III. APPLICATION OF ARTICLE 41 OF THE CONVENTION
- Article
41 of the Convention provides:
“If the Court finds that there has been a
violation of the Convention or the Protocols thereto, and if the
internal law of the High Contracting Party concerned allows only
partial reparation to be made, the Court shall, if necessary, afford
just satisfaction to the injured party.”
A. Damage
- The
applicant claimed 20,000 euros (EUR) in respect of pecuniary and
non-pecuniary damage.
- The
Government submitted that the amount claimed was excessive and should
not lead to unjust enrichment.
- The
Court does not discern any causal link between the violation found
and the pecuniary damage alleged; it therefore rejects this claim.
However, the Court considers that the applicant must have sustained
non pecuniary damage. Accordingly, it awards the applicant EUR
6,500 in respect of non pecuniary damage.
B. Costs and expenses
- The
applicant also claimed EUR 5,000 for the costs and expenses incurred
before the Court.
- The
Government contended that the applicant's claim was unsubstantiated.
- According
to the Court's case-law, an applicant is entitled to reimbursement of
his costs and expenses only in so far as it has been shown that these
have been actually and necessarily incurred and were reasonable as to
quantum. In the present case, regard being had to the above criteria
and the applicant's failure to substantiate his claim, the Court
makes no award under this heading.
C. Default interest
- The
Court considers it appropriate that the default interest should be
based on the marginal lending rate of the European Central Bank, to
which should be added three percentage points.

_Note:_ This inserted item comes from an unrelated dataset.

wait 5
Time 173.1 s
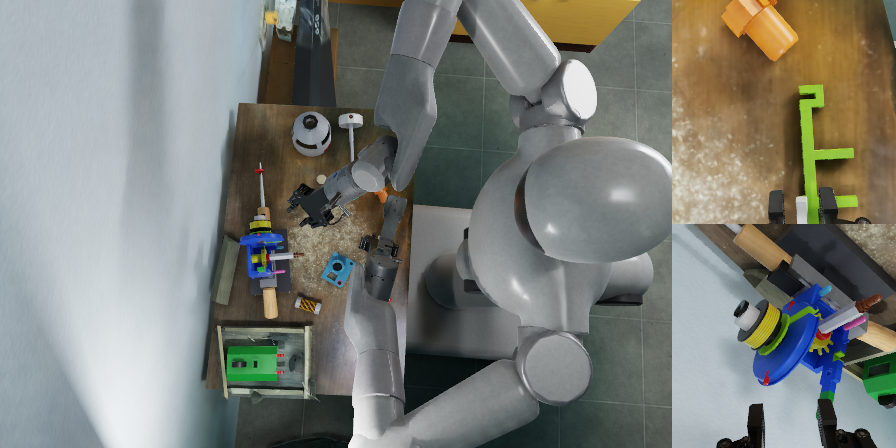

FOR THESE REASONS, THE COURT UNANIMOUSLY
- Declares the complaint concerning the excessive
length of the proceedings admissible and the remainder of the
application inadmissible;
- Holds that there has been a violation of Article
6 § 1 of the Convention;
- Holds
(a) that
the respondent State is to pay the applicant, within three months
from the date on which the judgment becomes final in accordance with
Article 44 § 2 of the Convention, EUR 6,500 (six
thousand five hundred euros) in respect of non-pecuniary damage, to
be converted into new Turkish liras at the rate applicable at the
date of settlement and free of any taxes or charges that may be
payable;
(b) that
from the expiry of the above-mentioned three months until settlement
simple interest shall be payable on the above amount at a rate equal
to the marginal lending rate of the European Central Bank during the
default period plus three percentage points;
- Dismisses the remainder of the applicant's claim
for just satisfaction.
Done in English, and notified in writing on 20 November 2007,
pursuant to Rule 77 §§ 2 and 3 of the Rules of Court.